I ran across a post that really had me meditating over the past year or so as I entered the “adult” world.  This particular post stated:

“relax you will become an adult. you will figure out your career. you will find someone who loves you. you have a whole lifetime; time takes time. The only way to fail at life is to abstain” – Johanna de Silentio

adulthood and adult are just words.  Words that we place meaning to… I had the hardest time with them once I graduated from UVA last May. People were like “well…you are an adult now…” “you are just like us..” “on to the next step…marriage…career”

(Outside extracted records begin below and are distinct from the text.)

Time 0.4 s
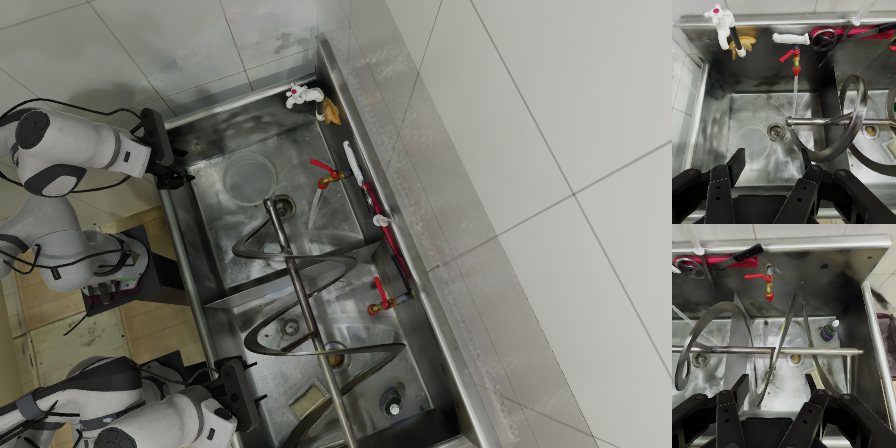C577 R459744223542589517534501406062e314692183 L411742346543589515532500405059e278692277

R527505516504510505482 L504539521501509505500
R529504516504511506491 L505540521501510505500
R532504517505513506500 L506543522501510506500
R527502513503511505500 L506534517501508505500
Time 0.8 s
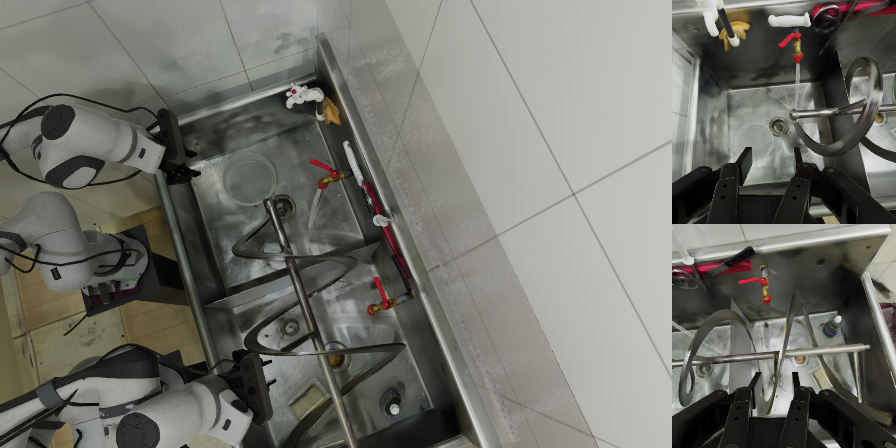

man. I hated it when I first graduated because I was like “WHY ARE WE PLACING OUR LIVES IN THESE COMPARTMENTS?!” Is this all that there is too life ? Expecting hardship?….hating bills?….hating life?….embracing the mundane?

I freaked. I freaked when I started my new job. I freaked when I didn’t have a prospect for a relationship. I cried because I didn’t have the connections that I had in Cville. I missed my friends.  I flipped when I moved to a new area.  I was super stressed because I didn’t have everything figured out at once. Things didn’t come in levels or were so predictable when I was in college. I thought because it was done a certain way the past four years – that the formula could be used to tackle my new life. Buuuuuut. That didn’t exactly help at all. 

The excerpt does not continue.